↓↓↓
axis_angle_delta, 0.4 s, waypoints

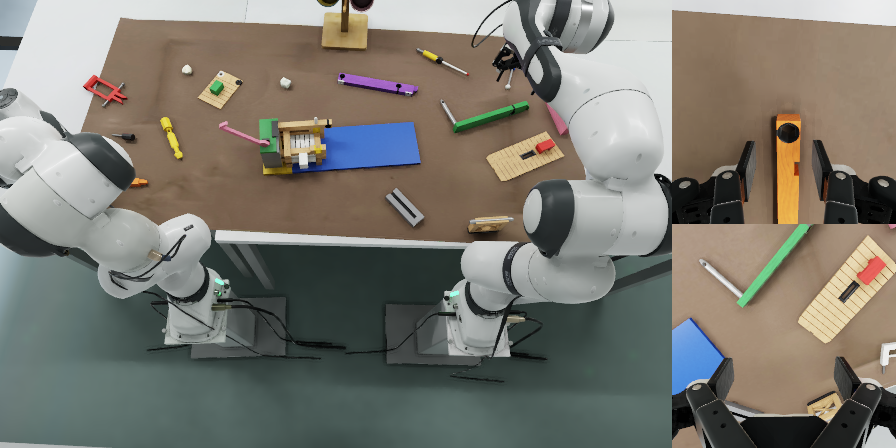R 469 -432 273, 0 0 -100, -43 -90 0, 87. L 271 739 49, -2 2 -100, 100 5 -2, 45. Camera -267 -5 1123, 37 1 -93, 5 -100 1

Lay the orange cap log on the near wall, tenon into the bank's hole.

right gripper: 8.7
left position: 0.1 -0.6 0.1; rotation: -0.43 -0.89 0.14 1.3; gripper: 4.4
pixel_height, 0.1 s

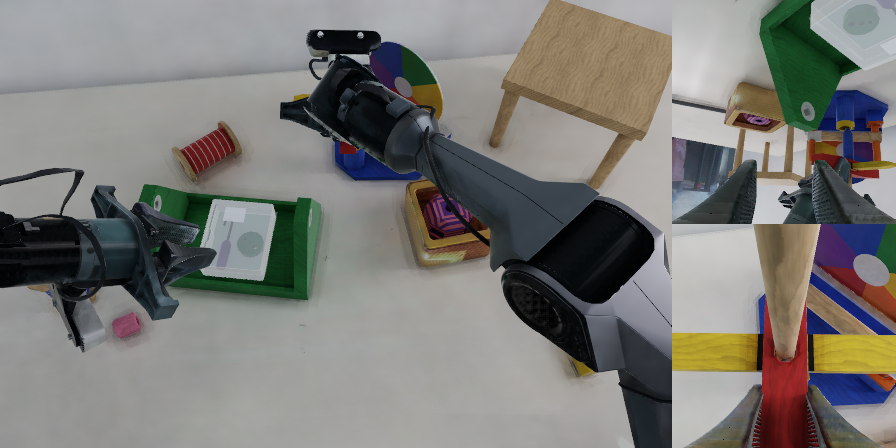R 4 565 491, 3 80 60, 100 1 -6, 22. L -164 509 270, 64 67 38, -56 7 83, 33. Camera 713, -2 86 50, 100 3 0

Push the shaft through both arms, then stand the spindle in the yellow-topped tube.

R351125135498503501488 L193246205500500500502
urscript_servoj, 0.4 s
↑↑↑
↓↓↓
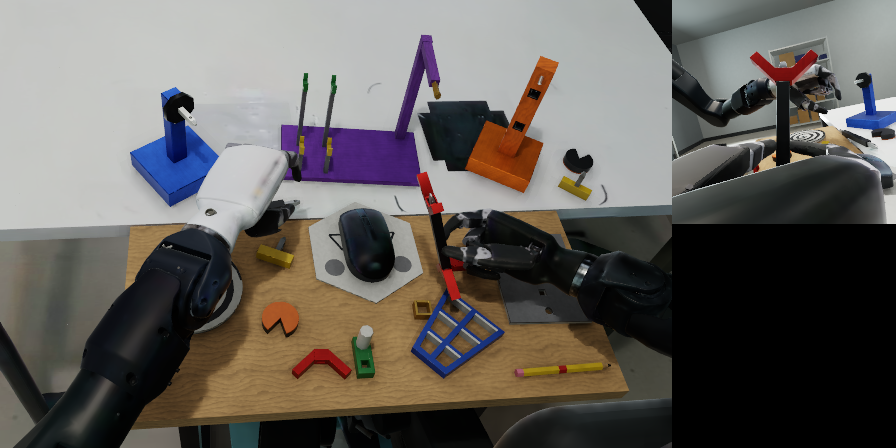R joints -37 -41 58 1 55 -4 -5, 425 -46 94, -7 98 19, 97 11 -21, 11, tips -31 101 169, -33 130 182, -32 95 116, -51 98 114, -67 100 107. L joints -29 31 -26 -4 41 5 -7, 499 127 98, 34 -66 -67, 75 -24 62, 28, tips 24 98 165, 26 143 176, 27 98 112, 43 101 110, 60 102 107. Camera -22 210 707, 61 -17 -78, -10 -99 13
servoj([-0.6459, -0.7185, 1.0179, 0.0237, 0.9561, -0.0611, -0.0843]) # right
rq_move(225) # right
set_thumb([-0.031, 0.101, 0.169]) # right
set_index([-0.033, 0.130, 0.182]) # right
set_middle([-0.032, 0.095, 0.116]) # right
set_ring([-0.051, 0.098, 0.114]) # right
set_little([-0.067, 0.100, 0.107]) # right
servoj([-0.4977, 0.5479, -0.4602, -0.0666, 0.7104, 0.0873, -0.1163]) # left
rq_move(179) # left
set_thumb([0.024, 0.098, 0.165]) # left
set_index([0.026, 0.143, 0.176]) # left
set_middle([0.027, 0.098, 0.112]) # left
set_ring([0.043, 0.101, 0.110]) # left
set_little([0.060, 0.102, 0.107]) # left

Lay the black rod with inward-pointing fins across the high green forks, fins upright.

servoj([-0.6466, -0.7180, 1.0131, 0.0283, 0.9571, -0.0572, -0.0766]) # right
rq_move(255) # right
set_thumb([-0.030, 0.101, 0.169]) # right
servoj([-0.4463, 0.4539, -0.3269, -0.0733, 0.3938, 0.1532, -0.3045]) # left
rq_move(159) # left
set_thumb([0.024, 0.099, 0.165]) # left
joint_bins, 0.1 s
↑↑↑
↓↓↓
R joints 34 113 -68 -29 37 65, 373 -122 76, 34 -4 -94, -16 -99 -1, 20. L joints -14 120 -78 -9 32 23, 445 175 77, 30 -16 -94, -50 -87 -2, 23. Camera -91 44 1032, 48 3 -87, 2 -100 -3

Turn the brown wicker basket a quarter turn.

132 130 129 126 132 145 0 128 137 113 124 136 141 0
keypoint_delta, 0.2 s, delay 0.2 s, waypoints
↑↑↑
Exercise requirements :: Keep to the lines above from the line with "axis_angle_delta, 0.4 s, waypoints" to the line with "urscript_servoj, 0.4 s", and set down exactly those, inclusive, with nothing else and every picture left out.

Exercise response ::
axis_angle_delta, 0.4 s, waypoints

R 469 -432 273, 0 0 -100, -43 -90 0, 87. L 271 739 49, -2 2 -100, 100 5 -2, 45. Camera -267 -5 1123, 37 1 -93, 5 -100 1

Lay the orange cap log on the near wall, tenon into the bank's hole.

right gripper: 8.7
left position: 0.1 -0.6 0.1; rotation: -0.43 -0.89 0.14 1.3; gripper: 4.4
pixel_height, 0.1 s

R 4 565 491, 3 80 60, 100 1 -6, 22. L -164 509 270, 64 67 38, -56 7 83, 33. Camera 713, -2 86 50, 100 3 0

Push the shaft through both arms, then stand the spindle in the yellow-topped tube.

R351125135498503501488 L193246205500500500502
urscript_servoj, 0.4 s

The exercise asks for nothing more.